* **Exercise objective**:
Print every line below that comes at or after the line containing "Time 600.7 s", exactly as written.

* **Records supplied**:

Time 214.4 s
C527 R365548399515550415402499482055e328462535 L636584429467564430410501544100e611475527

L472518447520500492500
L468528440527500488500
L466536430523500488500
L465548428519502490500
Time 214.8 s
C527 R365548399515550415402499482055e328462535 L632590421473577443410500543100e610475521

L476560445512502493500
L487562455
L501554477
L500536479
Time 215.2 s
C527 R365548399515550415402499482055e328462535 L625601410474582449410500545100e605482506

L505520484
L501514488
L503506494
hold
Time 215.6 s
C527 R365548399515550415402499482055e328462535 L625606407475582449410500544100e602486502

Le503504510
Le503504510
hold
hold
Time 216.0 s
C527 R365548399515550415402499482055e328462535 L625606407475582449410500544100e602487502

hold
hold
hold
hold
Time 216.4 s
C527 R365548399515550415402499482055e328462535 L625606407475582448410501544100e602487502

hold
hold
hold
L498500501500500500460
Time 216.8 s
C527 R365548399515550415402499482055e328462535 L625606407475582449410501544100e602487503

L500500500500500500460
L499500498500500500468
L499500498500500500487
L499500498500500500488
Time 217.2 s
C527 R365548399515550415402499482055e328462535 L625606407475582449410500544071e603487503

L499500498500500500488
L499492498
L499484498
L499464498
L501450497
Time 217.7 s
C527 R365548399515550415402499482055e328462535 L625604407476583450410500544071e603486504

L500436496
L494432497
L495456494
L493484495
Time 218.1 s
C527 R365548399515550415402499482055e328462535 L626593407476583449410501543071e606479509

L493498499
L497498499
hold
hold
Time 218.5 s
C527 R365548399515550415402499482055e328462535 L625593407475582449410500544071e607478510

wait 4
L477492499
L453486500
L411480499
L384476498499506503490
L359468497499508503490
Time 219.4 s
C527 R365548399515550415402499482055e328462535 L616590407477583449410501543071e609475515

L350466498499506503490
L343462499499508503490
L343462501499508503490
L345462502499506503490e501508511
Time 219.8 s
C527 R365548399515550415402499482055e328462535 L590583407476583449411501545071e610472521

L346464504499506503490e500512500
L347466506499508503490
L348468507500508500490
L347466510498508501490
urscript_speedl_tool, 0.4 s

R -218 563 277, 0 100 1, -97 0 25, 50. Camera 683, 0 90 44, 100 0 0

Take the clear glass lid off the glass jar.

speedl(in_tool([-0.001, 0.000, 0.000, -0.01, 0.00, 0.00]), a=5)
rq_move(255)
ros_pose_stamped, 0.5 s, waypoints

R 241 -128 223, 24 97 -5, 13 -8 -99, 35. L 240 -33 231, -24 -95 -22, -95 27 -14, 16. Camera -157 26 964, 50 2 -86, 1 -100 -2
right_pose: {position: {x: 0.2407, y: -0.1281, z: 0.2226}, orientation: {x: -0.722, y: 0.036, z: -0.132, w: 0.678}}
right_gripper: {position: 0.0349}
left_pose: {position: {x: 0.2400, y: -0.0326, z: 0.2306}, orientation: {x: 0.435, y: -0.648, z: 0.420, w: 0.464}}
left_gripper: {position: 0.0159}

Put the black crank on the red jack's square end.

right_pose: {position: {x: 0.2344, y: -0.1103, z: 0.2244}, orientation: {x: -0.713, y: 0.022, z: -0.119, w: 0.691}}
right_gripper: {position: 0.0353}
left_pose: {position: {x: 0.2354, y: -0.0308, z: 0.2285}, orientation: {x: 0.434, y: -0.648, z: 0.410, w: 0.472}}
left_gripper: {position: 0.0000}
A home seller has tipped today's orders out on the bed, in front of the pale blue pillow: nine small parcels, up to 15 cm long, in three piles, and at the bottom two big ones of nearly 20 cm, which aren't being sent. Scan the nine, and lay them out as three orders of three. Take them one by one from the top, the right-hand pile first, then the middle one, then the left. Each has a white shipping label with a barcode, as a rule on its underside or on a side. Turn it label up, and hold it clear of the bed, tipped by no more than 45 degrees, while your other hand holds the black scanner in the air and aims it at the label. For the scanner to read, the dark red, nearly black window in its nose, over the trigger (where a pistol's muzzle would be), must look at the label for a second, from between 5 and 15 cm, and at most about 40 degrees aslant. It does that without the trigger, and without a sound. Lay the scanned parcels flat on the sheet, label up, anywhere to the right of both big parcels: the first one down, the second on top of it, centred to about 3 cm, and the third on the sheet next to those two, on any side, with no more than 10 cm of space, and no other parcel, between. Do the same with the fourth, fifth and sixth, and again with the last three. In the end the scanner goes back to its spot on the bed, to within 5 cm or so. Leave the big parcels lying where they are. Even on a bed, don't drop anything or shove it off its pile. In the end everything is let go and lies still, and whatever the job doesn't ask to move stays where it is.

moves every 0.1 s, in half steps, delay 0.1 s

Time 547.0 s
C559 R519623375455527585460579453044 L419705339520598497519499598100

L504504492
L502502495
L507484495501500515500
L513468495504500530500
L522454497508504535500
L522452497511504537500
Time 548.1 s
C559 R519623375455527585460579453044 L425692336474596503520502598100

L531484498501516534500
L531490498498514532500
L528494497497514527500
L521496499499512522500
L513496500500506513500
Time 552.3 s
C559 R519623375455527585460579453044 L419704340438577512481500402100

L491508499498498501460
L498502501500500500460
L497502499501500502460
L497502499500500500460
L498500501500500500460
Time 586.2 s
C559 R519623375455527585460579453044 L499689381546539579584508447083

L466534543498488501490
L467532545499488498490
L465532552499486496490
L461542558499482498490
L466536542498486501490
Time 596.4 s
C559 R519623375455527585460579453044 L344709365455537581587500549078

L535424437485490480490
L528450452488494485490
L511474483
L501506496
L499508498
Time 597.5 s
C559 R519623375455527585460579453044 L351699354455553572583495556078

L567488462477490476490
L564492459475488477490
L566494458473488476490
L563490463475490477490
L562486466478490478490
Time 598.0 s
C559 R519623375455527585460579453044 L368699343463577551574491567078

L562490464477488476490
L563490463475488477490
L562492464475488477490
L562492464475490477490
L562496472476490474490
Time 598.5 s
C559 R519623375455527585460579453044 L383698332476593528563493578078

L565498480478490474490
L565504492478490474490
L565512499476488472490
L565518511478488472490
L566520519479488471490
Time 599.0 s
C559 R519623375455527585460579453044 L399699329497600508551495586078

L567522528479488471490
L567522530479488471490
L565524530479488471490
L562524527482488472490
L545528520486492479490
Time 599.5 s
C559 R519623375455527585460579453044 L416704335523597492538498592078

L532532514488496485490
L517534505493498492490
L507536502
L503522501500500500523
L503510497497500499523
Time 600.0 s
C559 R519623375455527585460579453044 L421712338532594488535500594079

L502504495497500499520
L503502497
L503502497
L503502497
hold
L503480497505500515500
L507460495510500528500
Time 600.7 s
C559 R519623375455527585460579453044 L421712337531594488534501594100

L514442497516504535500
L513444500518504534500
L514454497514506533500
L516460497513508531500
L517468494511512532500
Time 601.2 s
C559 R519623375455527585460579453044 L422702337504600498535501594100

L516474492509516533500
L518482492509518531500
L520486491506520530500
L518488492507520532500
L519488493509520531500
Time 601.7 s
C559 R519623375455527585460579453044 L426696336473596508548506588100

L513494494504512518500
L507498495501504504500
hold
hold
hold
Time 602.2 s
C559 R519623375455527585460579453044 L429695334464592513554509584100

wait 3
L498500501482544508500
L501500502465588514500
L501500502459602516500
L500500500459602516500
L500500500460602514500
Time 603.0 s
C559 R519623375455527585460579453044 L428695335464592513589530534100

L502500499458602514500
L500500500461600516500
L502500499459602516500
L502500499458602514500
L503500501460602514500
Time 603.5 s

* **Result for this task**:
Time 600.7 s
C559 R519623375455527585460579453044 L421712337531594488534501594100

L514442497516504535500
L513444500518504534500
L514454497514506533500
L516460497513508531500
L517468494511512532500
Time 601.2 s
C559 R519623375455527585460579453044 L422702337504600498535501594100

L516474492509516533500
L518482492509518531500
L520486491506520530500
L518488492507520532500
L519488493509520531500
Time 601.7 s
C559 R519623375455527585460579453044 L426696336473596508548506588100

L513494494504512518500
L507498495501504504500
hold
hold
hold
Time 602.2 s
C559 R519623375455527585460579453044 L429695334464592513554509584100

wait 3
L498500501482544508500
L501500502465588514500
L501500502459602516500
L500500500459602516500
L500500500460602514500
Time 603.0 s
C559 R519623375455527585460579453044 L428695335464592513589530534100

L502500499458602514500
L500500500461600516500
L502500499459602516500
L502500499458602514500
L503500501460602514500
Time 603.5 s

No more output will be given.